What tech-centric governance fails to account for:
- Psychological factors: stress, cognitive overload, cognitive biases, layoff anxiety, persistent fatigue, burnout — all of which erode, distort or weaken vigilance.
👉 The real issue isn’t just training or procedure; it’s the organization’s ability to protect mental health and build a durable climate of trust—recognized on a par with financial KPIs. - Emotional factors: shame, guilt, lack of confidence, feelings of uselessness or lack of recognition, fear of being judged — which all suppress error or anomaly reporting.

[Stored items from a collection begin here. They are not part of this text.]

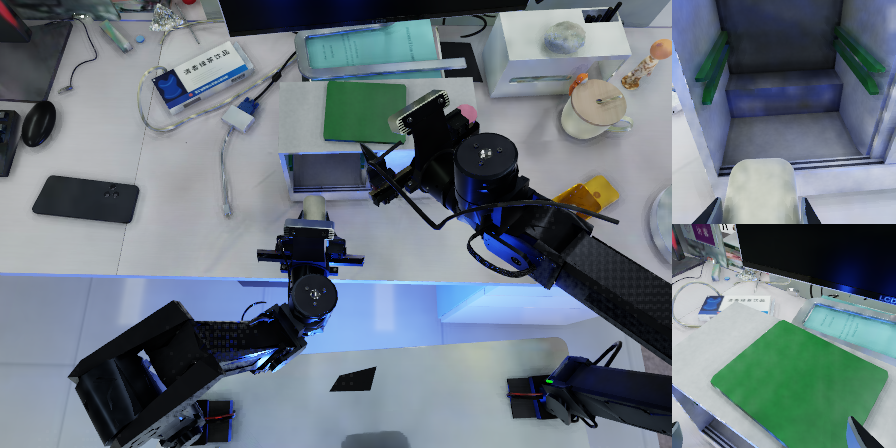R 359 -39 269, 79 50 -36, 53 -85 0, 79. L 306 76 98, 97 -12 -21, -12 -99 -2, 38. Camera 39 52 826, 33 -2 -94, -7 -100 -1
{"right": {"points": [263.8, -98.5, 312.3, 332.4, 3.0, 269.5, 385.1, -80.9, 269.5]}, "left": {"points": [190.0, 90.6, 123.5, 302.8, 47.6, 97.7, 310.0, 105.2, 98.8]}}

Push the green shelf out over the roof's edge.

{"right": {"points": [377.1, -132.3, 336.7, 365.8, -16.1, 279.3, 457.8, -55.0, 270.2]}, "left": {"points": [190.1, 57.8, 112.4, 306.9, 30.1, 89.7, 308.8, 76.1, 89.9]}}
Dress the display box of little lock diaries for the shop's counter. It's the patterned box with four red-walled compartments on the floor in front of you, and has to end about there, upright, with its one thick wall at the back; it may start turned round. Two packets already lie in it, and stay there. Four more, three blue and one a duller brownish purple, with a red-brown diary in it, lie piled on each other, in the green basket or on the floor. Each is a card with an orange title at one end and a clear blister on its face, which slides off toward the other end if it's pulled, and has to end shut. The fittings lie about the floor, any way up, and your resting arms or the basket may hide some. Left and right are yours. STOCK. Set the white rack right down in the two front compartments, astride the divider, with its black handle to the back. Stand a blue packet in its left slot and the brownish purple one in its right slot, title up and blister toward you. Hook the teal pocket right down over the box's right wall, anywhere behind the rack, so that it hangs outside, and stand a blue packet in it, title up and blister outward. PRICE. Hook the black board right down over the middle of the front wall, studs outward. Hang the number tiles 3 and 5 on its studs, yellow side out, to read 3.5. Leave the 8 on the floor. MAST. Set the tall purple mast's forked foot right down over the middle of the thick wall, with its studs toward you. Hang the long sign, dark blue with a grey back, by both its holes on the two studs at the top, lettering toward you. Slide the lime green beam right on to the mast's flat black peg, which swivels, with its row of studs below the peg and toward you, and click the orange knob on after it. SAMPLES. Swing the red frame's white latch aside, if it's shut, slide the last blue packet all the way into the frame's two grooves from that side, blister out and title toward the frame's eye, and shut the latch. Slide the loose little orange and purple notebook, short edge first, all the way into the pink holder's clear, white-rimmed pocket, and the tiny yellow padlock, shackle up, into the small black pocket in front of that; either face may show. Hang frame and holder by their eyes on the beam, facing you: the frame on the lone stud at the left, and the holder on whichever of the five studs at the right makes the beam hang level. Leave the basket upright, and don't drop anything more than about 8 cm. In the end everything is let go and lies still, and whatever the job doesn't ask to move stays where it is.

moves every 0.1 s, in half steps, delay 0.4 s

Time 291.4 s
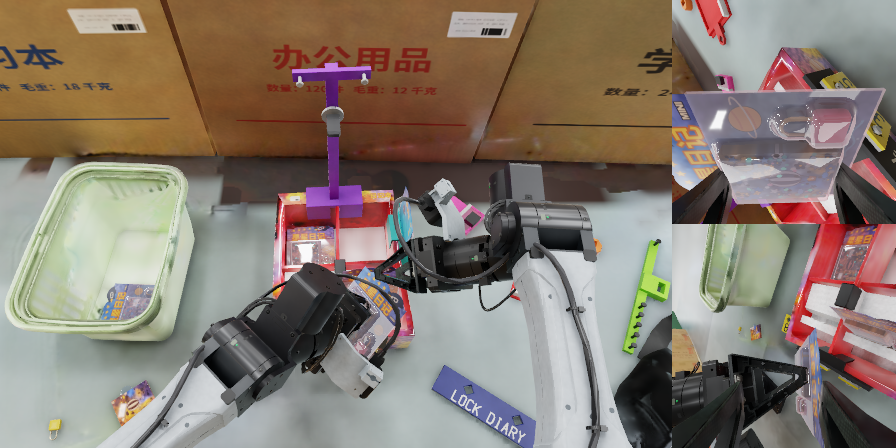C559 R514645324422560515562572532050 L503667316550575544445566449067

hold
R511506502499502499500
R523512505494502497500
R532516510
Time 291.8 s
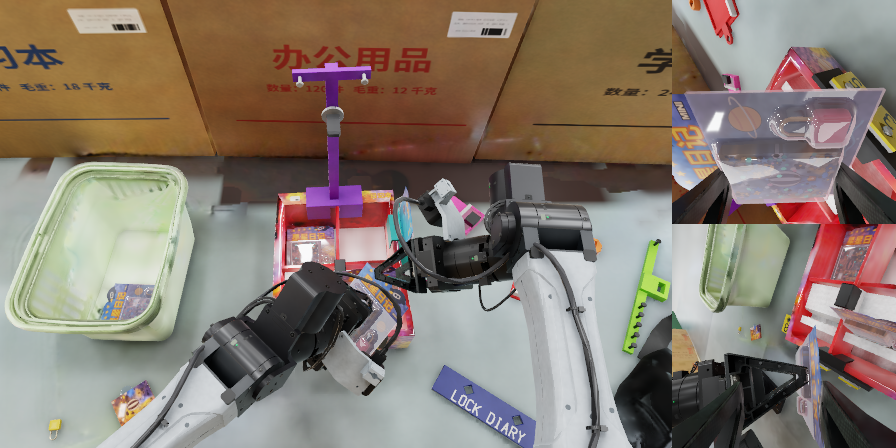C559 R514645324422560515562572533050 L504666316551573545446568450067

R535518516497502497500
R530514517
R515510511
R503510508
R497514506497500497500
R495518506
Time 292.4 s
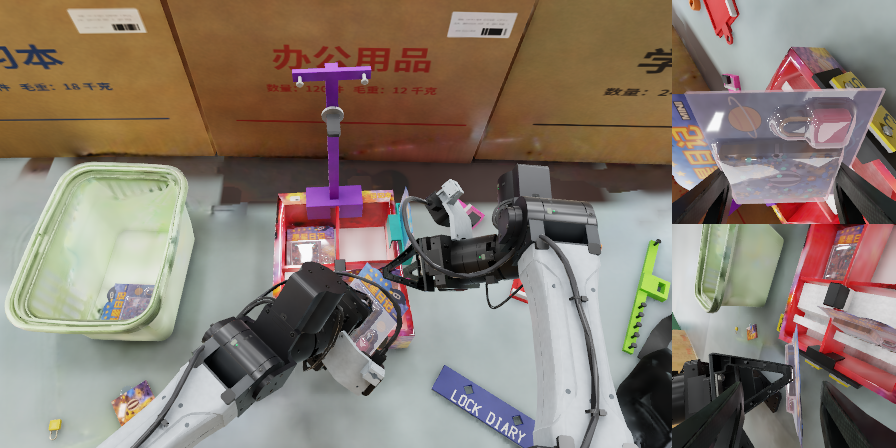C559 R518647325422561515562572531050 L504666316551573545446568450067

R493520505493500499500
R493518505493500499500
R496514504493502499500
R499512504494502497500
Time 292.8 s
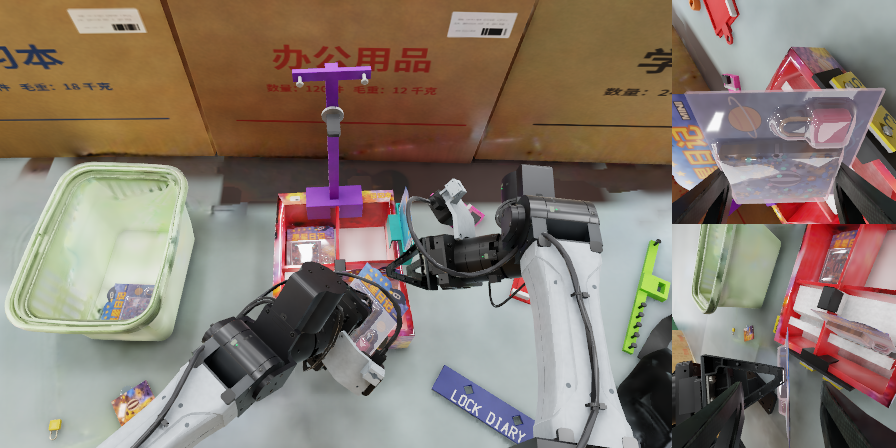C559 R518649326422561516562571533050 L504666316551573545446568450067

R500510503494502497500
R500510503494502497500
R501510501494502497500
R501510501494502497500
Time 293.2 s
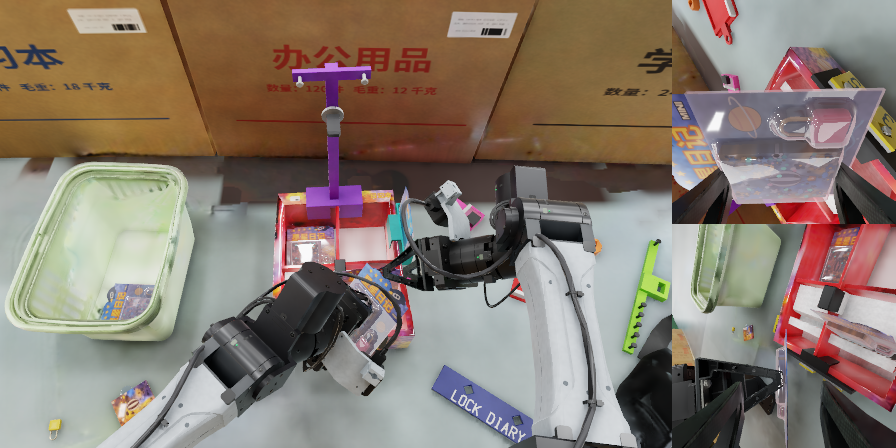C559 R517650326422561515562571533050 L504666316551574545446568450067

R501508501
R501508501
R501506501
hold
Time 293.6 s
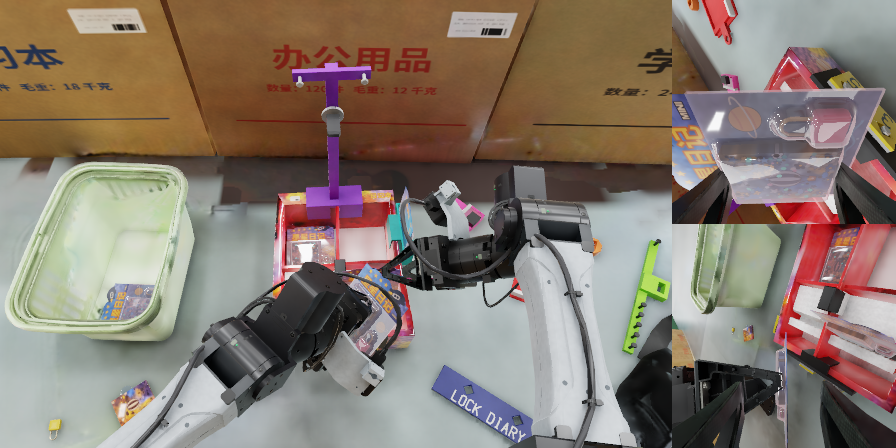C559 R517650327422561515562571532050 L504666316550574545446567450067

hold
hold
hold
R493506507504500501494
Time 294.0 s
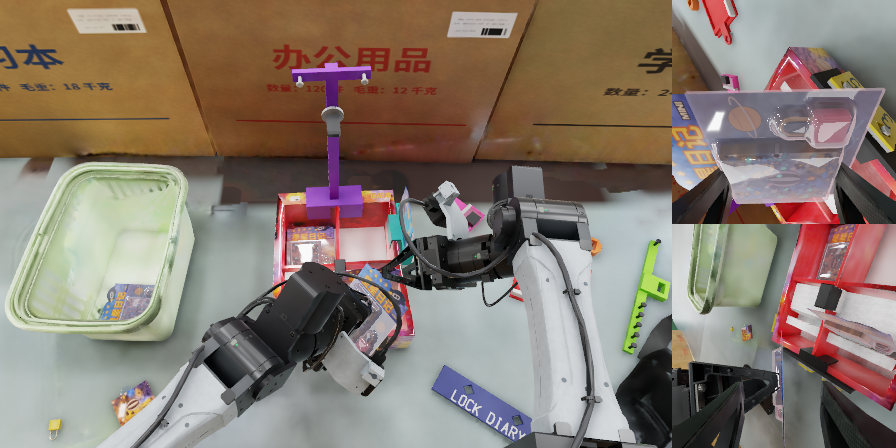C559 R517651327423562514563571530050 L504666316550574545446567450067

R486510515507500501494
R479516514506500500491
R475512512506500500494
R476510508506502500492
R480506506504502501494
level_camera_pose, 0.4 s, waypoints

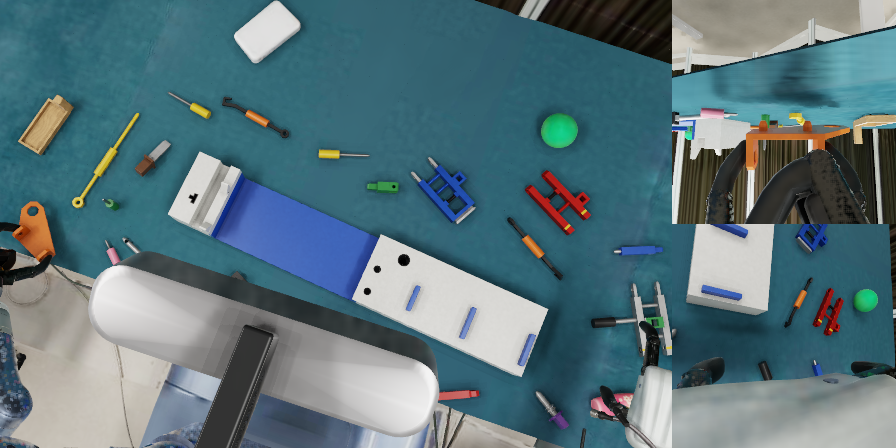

👉 The answer isn’t a crisis-comms kit alone; communication must create a space where error becomes learning, where raising a doubt is valued, and where speech is freed from fear of blame. - Social factors: loneliness, loss of meaning, the sense of being “just a cog,” and the erosion of human bonds inside teams and with clients/suppliers—replaced by impersonal platforms and KPIs.
👉 Re-weaving these bonds—restoring the collective and the relational—underpins resilience communication, which safeguards performance and trust alike. - Communication factors: silos, constant top-down, standardized messaging, and no real culture of open, transparent, continuous exchange.
👉 Shift from reactive communication to living, inclusive, horizontal communication—that’s where collective vigilance happens: everyone becomes an actor and amplifier of resilience, not a mere executor.
In other words, tech-centric cybersecurity strengthens the technical shield but leaves wide open the human, emotional and social blind spots — precisely where so many vulnerabilities take root.
The Real Benefits of Another Approach
Putting people and communication at the heart of resilience already means gaining in competitiveness, responsiveness and performance.
Our Way Forward
We are not here to replace technology — but to complete it. Our mission: help SMEs widen their vision to include what is too often forgotten — cyber communication as the backbone of resilience.
- Augmented crisis communication: not just pre-written messages and media training for a spokesperson, but the building of strong internal and external bonds.
- Resilience governance: define your vision of cyber resilience, identify the levers and barriers to cohesion, integrate fatigue, stress and trust into KPIs, and establish a hybrid committee to steer and coordinate.
- Resilience communication: develop and deploy a long-term communication strategy that fosters and sustains cohesion, engagement and collective reflexes across the company’s ecosystem.
👉 Securing IT is not enough. Securing people — through communication — is just as vital.